Boffins at the University of Cambridge discovered a bug that affects most computer code compilers and many software development environments.
The problem is a component of the digital text encoding standard Unicode, which allows computers to exchange information regardless of the language used. Unicode currently defines more than 143,000 characters across 154 different language scripts .
However, Unicode's bi-directional or "Bidi" algorithm, which handles displaying text that includes mixed scripts with different display orders, such as Arabic -- which is read right to left -- and English (left to right) has a pretty big issue. Computer systems need to have a deterministic way of resolving conflicting directionality in text and it uses a function called the "Bidi override," which can be used to make text work in any direction.

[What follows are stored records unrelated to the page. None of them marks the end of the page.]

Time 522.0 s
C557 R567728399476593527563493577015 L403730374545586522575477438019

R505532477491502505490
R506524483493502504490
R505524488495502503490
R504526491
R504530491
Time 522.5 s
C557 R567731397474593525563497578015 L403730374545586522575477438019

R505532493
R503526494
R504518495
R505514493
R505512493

The boffins found that the default ordering set by the Bidi Algorithm is fairly grim.
Bidi override control characters enable switching the display ordering of groups of characters. Bidi overrides enable even single-script characters to be displayed in an order different from their logical encoding. As the researchers point out, this fact has previously been exploited to disguise the file extensions of malware disseminated via email.
However most programming languages let you put these Bidi overrides in comments and strings. This is bad because most programming languages allow comments within which all text -- including control characters -- is ignored by compilers and interpreters. Also, it's bad because most programming languages allow string literals that may contain arbitrary characters, including control characters.

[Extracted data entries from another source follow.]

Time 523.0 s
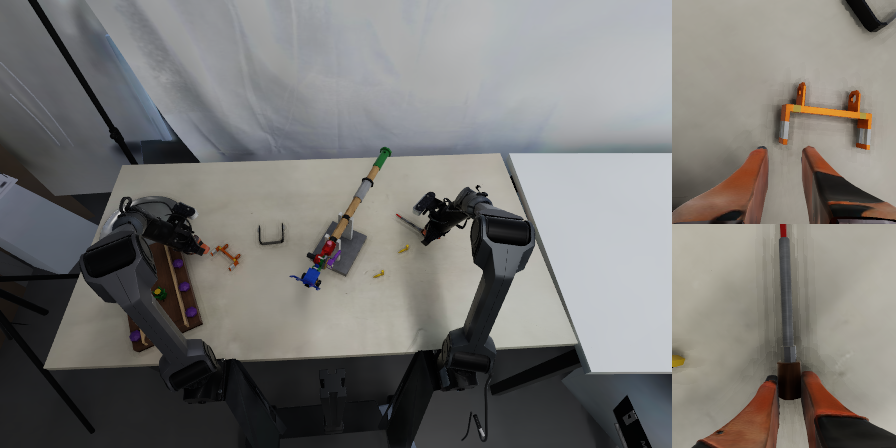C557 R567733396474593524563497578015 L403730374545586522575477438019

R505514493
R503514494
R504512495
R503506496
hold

Ross Anderson, a professor of computer security at Cambridge and co-author of the research said that so you can use them in source code that appears innocuous to a human reviewer “can actually do something nasty".
So, projects like Linux and Webkit that accept contributions from random people, subject them to manual review, then incorporate them into critical code will suffer as the rendered source code looks perfectly acceptable.
"If the change in logic is subtle enough to go undetected in subsequent testing, an adversary could introduce targeted vulnerabilities without being detected", he said.
Bidi override characters persist through the copy-and-paste functions on most modern browsers, editors, and operating systems.